The top end only holds part of the instrument. It will have 5000 optical fibers which may be precisely positioned onto target objects. The light from those fibers is sent along the fibers to spectrographs in an environmentally controlled room where the light will be spread out and photographed so it can be analyzed. In the dark energy survey itself, most people will be looking at the so-called redshift—how far the characteristic spectral “fingerprint” of certain chemicals shifts to the red as a result of its velocity away from us. However, those same chemical fingerprints may be used to understand properties of the objects being looked at and this data will be available to anyone who wants to use it.
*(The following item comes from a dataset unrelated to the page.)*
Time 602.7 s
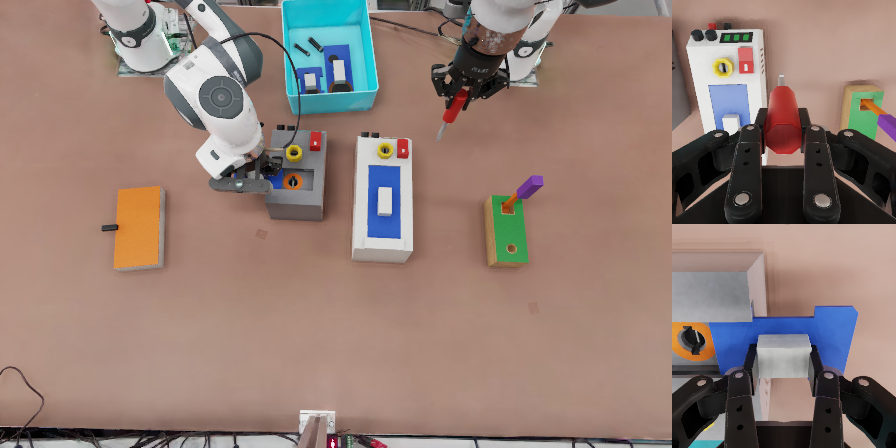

Because dark energy is an exciting topic in its own right, but also because this project will be generating so much raw data that’s useful to so many astronomers, it’s a major worldwide undertaking. To break the light from the fibers into spectra will require ten spectrographs which will reside in a carefully climate-controlled room. An exciting milestone I got to watch this week, was unpacking the first of those spectrographs when it arrived from France. Below, you can see the engineers inspecting the optical elements. Note the rainbow visible on the corrector plate of the right-most optical element. That’s exactly what this device is built to do! Break the light into rainbows.

Today finds me in Phoenix, Arizona for Leprecon 44. If you’re in town, I hope you’ll drop by and check out some of the panels and workshops.
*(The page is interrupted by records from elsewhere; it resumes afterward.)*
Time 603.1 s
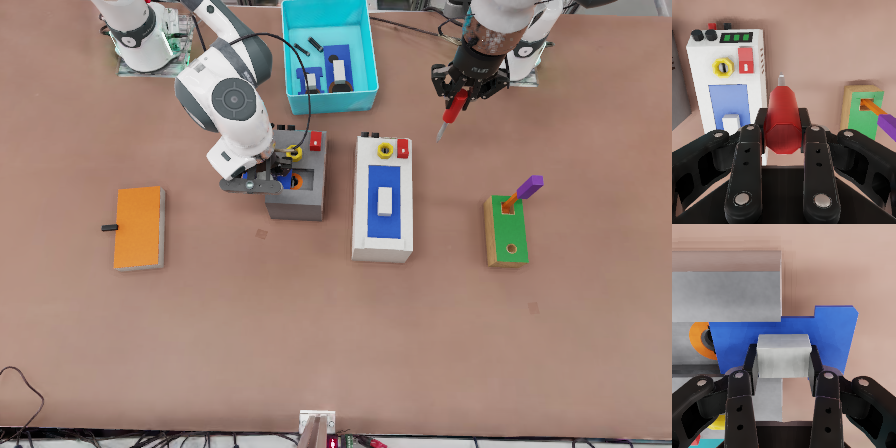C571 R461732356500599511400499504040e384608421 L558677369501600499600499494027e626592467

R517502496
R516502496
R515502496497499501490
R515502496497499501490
Astronomy on Independence Day

I spent my Independence Day this week in the operator’s chair at the Mayall 4-meter telescope at Kitt Peak. Astronomers typically work every single clear night, regardless of weekends or holidays. I’ve worked during many Thanksgivings, Memorial Days, Presidents’ Days and more. In particular, I was supporting a project looking at stars with planets or planet candidates identified by the Kepler Space Probe and getting spectra of them. Spectra tell us things like the chemical composition of the star and the temperature, which in turn helps us know whether any planets discovered are potentially habitable.

4meter Console

Basically, when operating the 4-meter, I spend the night at the console shown above. It’s not as colorful as watching a fireworks show, but it’s still pretty thrilling to point the telescope at faint stars, then take a glimmer of light, spread it out through a spectrograph, and understand an object that’s hundreds or even thousands of light years away.
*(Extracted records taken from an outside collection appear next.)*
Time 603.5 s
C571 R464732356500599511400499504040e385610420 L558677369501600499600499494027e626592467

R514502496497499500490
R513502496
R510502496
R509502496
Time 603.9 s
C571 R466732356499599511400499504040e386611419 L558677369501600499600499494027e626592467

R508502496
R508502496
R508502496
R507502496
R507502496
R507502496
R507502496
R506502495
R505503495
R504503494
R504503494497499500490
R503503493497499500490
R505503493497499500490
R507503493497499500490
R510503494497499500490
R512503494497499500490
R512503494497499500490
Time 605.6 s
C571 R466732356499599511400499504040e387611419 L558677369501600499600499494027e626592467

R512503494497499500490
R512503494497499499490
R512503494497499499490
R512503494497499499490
Quiet nights at the telescope can be a good time for reflection and on this weekend after Independence Day I do find myself privileged to be an American. I’m fascinated by the history of this great land, and I’ve turned to expressing that fascination through my steampunk writing. That said, I recognize this country is far from perfect and its leaders have made more than their share of mistakes, but one of the things that makes America great is perhaps that it’s easier to correct those mistakes here than it is in other countries. We’re still generally free to form our own opinions and express them.

I express my thoughts and explore ideas through my writing. Recently I came across a review of one of my books, claiming I was clearly a member of a certain political party because of some remarks a character made. It left me scratching my head. Sure, if a character expresses an idea, it’s something I’ve thought about, but my character and I may have very different outlooks. What’s more, even if I do share an opinion about one subject with a political party, it doesn’t mean I agree with others.

If there’s one thing that concerns me about America today, it’s a tendency to view things along very polarized party lines. If a person believes A, they must by necessity believe B,C, and D also. The truth is that like starlight, there’s a whole spectrum of ideas.

As the fireworks fade and light shows end this weekend after Independence Day, I encourage you to form your own opinions and take constructive action when you see a need for a change. Don’t be afraid to disagree with a friend and remember you can still be friends even if you disagree. I think that’s a viewpoint most of the protagonists in my novels and stories would agree with and it summarizes why this country really is so great.